To see display the monitor map, execute the following: 

ceph mon stat

Or: 

ceph mon dump

To check the quorum status for the monitor cluster, execute the following: 

ceph quorum_status

Ceph will return the quorum status. For example, a Ceph cluster consisting of three monitors may return the following: 

{ "election_epoch": 10,
  "quorum": [
        0,
        1,
        2],
  "monmap": { "epoch": 1,
      "fsid": "444b489c-4f16-4b75-83f0-cb8097468898",
      "modified": "2011-12-12 13:28:27.505520",
      "created": "2011-12-12 13:28:27.505520",
      "mons": [
            { "rank": 0,
              "name": "a",
              "addr": "127.0.0.1:6789\/0"},
            { "rank": 1,
              "name": "b",
              "addr": "127.0.0.1:6790\/0"},
            { "rank": 2,
              "name": "c",
              "addr": "127.0.0.1:6791\/0"}
           ]
    }
}

3.1.7. Using the Administration Socket

The Ceph admin socket allows you to query a daemon via a socket interface. By default, Ceph sockets reside under /var/run/ceph. To access a daemon via the admin socket, login to the host running the daemon and use the following command: 

ceph --admin-daemon /var/run/ceph/{socket-name}

To view the available admin socket commands, execute the following command: 

ceph --admin-daemon /var/run/ceph/{socket-name} help

The admin socket command enables you to show and set your configuration at runtime.

Additionally, you can set configuration values at runtime directly (i.e., the admin socket bypasses the monitor, unlike ceph tell {daemon-type}.{id} injectargs, which relies on the monitor but doesn’t require you to login directly to the host in question ).

3.1.8. Checking the OSD Status

An OSD’s status is either in the cluster (in) or out of the cluster (out); and, it is either up and running (up), or it is down and not running (down). If an OSD is up, it may be either in the cluster (you can read and write data) or it is out of the cluster. If it was in the cluster and recently moved out of the cluster, Ceph will migrate placement groups to other OSDs. If an OSD is out of the cluster, CRUSH will not assign placement groups to the OSD. If an OSD is down, it should also be out.

Note

If an OSD is down and in, there is a problem and the cluster will not be in a healthy state.

Diagram

If you execute a command such as ceph health, ceph -s or ceph -w, you may notice that the cluster does not always echo back HEALTH OK. Don’t panic. With respect to OSDs, you should expect that the cluster will NOT echo HEALTH OK in a few expected circumstances:

  1. You haven’t started the cluster yet (it won’t respond).
  2. You have just started or restarted the cluster and it’s not ready yet, because the placement groups are getting created and the OSDs are in the process of peering.
  3. You just added or removed an OSD.
  4. You just have modified your cluster map.
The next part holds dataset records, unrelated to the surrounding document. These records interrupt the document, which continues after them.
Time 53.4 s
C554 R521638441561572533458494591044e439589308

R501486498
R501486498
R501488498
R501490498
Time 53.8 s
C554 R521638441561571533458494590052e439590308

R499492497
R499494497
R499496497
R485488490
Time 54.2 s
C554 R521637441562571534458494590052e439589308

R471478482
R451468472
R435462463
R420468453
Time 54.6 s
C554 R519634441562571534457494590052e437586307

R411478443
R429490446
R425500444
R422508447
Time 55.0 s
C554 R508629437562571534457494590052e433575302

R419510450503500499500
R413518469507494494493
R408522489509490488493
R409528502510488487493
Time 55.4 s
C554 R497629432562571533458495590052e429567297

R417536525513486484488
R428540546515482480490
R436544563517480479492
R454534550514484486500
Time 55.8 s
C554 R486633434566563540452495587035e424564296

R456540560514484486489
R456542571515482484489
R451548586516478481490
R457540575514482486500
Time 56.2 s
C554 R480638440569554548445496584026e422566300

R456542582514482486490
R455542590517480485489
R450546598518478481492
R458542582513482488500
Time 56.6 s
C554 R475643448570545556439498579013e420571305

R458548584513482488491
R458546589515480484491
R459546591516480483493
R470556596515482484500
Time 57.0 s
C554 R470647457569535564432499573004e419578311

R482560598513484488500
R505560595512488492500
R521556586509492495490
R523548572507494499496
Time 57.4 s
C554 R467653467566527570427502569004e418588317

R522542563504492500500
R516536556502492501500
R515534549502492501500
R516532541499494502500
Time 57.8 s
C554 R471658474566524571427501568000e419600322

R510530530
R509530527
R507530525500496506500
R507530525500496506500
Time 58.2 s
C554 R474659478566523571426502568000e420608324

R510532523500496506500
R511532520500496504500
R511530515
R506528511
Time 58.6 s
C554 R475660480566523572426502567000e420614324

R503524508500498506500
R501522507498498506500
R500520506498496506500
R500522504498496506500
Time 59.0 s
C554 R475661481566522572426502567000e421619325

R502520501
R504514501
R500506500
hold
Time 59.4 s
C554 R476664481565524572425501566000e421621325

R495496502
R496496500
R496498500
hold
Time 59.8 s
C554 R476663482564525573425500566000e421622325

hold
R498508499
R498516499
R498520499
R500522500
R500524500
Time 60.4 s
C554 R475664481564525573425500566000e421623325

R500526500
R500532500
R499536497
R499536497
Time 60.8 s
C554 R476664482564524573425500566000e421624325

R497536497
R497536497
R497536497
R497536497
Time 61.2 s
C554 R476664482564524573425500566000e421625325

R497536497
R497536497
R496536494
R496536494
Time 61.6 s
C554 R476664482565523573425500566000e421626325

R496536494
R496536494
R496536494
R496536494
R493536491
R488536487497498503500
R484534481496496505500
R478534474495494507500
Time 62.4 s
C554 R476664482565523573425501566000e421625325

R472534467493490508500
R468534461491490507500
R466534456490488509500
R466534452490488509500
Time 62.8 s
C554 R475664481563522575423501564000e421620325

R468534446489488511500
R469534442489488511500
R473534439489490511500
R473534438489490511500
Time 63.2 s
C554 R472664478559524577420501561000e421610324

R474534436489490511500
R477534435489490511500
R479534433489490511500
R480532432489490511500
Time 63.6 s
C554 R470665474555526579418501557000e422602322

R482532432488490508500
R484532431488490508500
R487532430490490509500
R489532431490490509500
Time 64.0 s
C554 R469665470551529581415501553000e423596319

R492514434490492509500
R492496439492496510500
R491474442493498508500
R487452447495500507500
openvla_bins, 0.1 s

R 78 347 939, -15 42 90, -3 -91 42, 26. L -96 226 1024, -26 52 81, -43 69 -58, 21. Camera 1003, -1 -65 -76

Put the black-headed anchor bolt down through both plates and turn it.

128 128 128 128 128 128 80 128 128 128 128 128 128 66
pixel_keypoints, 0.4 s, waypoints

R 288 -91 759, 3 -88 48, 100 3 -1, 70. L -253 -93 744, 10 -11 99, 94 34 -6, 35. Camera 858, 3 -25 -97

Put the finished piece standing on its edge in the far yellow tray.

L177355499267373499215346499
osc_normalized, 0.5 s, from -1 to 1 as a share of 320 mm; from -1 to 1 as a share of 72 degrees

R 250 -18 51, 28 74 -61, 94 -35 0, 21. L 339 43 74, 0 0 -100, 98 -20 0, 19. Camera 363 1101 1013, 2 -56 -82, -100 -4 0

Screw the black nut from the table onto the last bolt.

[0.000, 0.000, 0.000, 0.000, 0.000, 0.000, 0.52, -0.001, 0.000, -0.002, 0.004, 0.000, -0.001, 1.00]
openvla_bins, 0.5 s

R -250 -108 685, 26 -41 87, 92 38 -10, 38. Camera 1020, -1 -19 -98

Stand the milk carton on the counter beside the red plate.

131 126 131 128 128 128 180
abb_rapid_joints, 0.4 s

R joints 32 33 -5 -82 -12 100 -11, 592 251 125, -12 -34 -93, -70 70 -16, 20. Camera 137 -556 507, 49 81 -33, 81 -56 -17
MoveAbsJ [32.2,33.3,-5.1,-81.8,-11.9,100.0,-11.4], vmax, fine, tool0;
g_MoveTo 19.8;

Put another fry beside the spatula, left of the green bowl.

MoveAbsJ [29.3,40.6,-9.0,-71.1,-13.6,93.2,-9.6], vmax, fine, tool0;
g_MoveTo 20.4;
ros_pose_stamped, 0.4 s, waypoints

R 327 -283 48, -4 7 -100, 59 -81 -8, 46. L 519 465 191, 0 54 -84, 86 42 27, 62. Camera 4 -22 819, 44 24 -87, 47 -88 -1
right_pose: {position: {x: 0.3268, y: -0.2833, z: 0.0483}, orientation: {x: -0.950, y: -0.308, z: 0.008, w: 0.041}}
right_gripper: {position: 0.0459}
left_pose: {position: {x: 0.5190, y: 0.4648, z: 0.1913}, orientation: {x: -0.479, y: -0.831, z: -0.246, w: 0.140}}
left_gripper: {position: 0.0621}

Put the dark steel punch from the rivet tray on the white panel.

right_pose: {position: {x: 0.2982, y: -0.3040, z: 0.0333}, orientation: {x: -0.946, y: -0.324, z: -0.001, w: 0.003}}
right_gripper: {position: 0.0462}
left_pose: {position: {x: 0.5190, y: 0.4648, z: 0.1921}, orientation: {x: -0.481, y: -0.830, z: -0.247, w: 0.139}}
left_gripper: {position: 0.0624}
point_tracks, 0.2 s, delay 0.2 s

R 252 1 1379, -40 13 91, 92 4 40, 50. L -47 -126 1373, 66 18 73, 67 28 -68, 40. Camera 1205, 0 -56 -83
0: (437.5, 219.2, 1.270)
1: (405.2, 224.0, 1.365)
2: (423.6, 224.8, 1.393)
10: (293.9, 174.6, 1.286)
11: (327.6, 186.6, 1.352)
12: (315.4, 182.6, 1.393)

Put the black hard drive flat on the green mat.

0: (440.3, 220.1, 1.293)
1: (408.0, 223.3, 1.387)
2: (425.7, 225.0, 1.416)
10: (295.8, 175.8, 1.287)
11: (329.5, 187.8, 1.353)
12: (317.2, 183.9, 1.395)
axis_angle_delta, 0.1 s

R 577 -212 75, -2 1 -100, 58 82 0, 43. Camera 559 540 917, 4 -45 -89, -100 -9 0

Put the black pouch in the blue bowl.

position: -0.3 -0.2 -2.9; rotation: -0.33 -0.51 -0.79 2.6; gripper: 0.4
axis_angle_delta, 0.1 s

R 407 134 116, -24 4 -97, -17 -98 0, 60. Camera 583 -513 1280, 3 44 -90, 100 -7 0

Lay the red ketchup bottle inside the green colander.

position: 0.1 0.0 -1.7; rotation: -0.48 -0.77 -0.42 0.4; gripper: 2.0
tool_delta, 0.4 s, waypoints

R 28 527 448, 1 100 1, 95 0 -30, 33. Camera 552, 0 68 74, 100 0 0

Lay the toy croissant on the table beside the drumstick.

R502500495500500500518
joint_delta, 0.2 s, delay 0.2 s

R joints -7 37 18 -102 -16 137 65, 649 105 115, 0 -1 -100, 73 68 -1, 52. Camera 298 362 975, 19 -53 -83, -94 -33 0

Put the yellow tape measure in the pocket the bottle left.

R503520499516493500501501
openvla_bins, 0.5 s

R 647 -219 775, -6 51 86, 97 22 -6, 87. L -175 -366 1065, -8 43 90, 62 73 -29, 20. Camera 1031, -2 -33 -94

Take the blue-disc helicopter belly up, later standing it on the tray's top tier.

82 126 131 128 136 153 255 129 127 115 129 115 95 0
An important aspect of monitoring OSDs is to ensure that when the cluster is up and running that all OSDs that are in the cluster are up and running, too. To see if all OSDs are running, execute: 

ceph osd stat

Or: 

ceph osd dump

The result should tell you the map epoch (eNNNN), the total number of OSDs (x), how many are up (y) and how many are in (z). 

eNNNN: x osds: y up, z in

If the number of OSDs that are in the cluster is more than the number of OSDs that are up, execute the following command to identify the ceph-osd daemons that aren’t running: 

ceph osd tree

The output should look something like this: 

# id    weight  type name   up/down reweight
-1  3   pool default
-3  3       rack mainrack
-2  3           host osd-host
0   1               osd.0   up  1
1   1               osd.1   up  1
2   1               osd.2   up  1
Tip

The ability to search through a well-designed CRUSH hierarchy may help you troubleshoot your cluster by identifying the physical locations faster.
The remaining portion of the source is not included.